The deepest desire of my heart
“Take delight in the Lord, and He will give you the desires of your heart” – Psalm 37:4
Eliza’s transfer to the NICU was crushing…as was her diagnosis with PWS. It felt impossible to give thanks…to delight in the Lord or in this amazing, beautiful baby He had given me to love. The grief and fear cast a shadow over the joy, but the feeling that bothered me more than any other was the jealousy…the intense, consuming jealousy that raged through me every time I was confronted by the bassinets of healthy, “normal” babies and their proud, exhausted parents. Since the NICU was housed directly behind the Well Baby Nursery, this exchange happened multiple times every single day. To be honest, I wasn’t happy for them…I was too hurt and confused that my own perfect journey had been so completely derailed. And then, of course, there was the guilt that accompanied all these feelings.

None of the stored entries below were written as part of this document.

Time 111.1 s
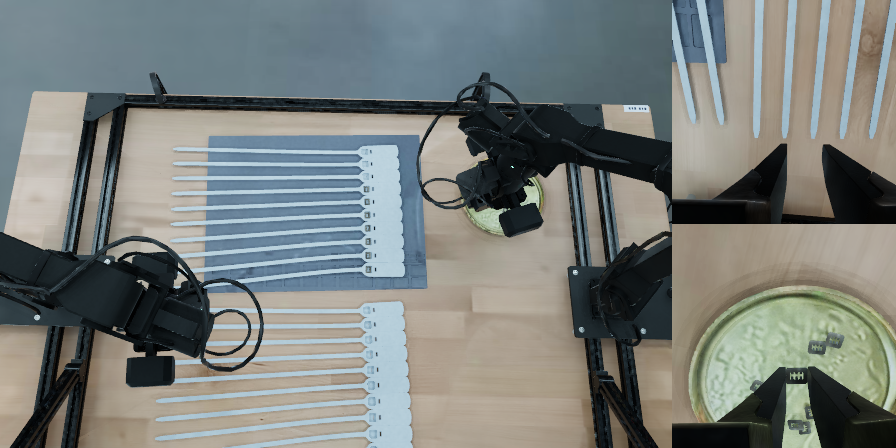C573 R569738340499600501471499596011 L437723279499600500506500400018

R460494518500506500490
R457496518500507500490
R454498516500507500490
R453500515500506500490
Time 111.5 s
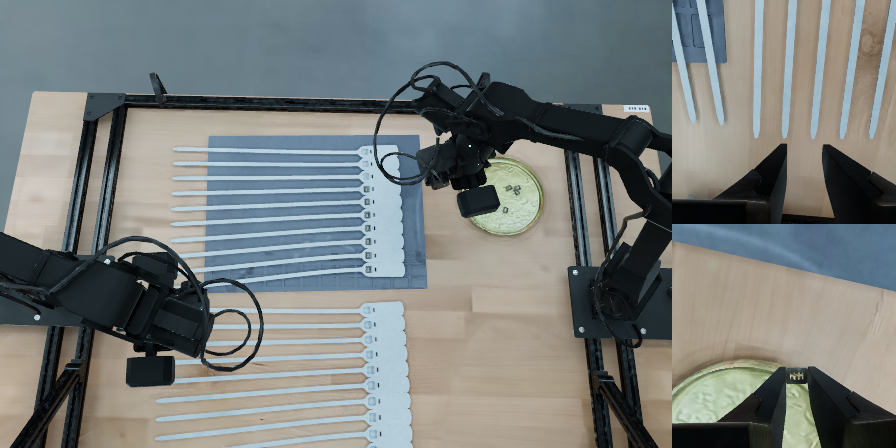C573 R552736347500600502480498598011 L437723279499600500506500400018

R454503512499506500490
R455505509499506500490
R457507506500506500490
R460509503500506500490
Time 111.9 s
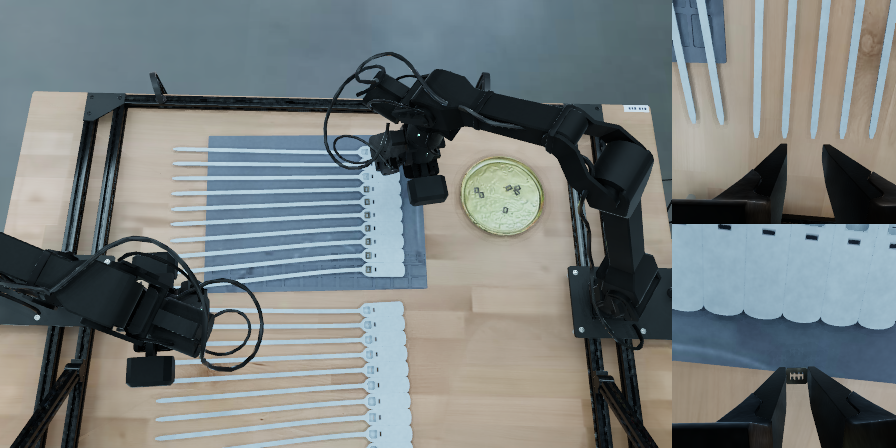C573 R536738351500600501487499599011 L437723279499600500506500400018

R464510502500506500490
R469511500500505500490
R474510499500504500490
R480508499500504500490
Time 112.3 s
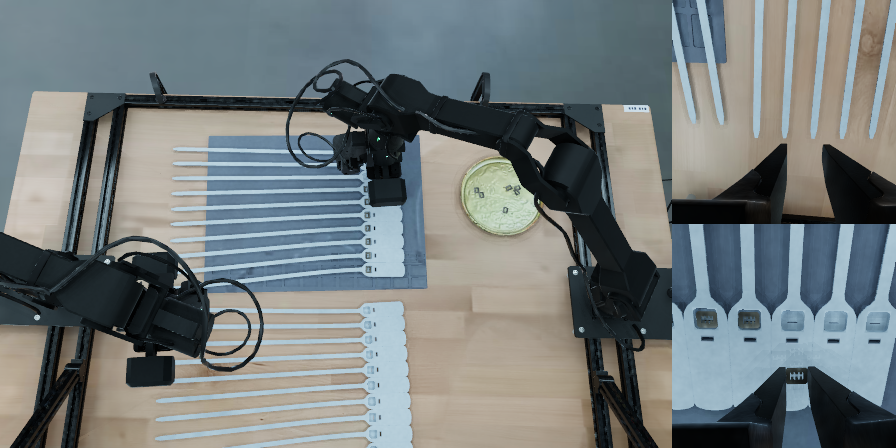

For a while, I wondered whether I would ever again feel truly free from it. Days would pass, but the sting of envy followed me through that door and past the dads witnessing their baby’s first bath or the nurses settling newborns in for their carseat checks. Nights were hard too, but they were different…I was alone with my baby and alone with my thoughts, often turning to prayer and song to bring me through my 45 minutes of nursing without falling asleep or falling apart. And it was in just such a moment when a simple reminder soothed my jealous heart and started me on a long (and sometimes uphill) journey towards gratitude. I heard the still, small voice of God speak to me with a message so clear that I could not help but listen. What have you prayed for? The deepest desire of your heart is not lost…in fact, it is closer than ever before!
When I was pregnant with Amelia and again with Eliza, my prayer was always this: that my girls would grow to love God, and that their love would spill out into love and service for others. Of course I wanted a healthy, happy baby, but my prayers were always central around that one deepest desire and really nothing else. I’m not saying that I wish for hardship…I don’t. But I don’t regret not praying for their chromosomes either. And I am encouraged by all my favorite people throughout history…people who persevered through hard circumstances and came out stronger in their faith and love because of it. Their stories fill the Bible, and they are the ones whose testimony moves me the most. Their lives gave them a voice, but their hardships gave them a microphone.
I don’t know what Eliza’s life will say yet, but I just know it’s going to be good, and I’m thankful that she will have a microphone so that her life and love can be louder and go farther. That was my prayer before her birth and the one God reminded me of in the NICU. And it was my prayer as we dedicated her to the Lord again just weeks ago at her baptism, surrounded by a congregation of family, friends, and the incredibly special group of women from her NICU days. Gratitude overload!
“See what great love God has for us that we can be called children of God.” The same words are spoken after each baptism…just before the minister walks up and down the aisle with the curious baby to greet the congregation, and they move me to tears every time. I think that’s because they are so simple and so true. A parent’s love is tender, adoring, forgiving, and unconditional. And it is fierce! To think that such love is shared and even surpassed by God’s love blows me away, but I want my girls to know it…to know how wide and long and high and deep it is, and to let it fill them up until it can’t help but overflow into their lives and the way they treat others. PWS doesn’t change that, and it certainly doesn’t take it away. In fact, it has brought with it more blessings than challenges because it has forced me to let go and trust…to sit with uncertainty and meet it with gratitude. Gratitude and a continual prayer for the forever-unchanging desire of my heart.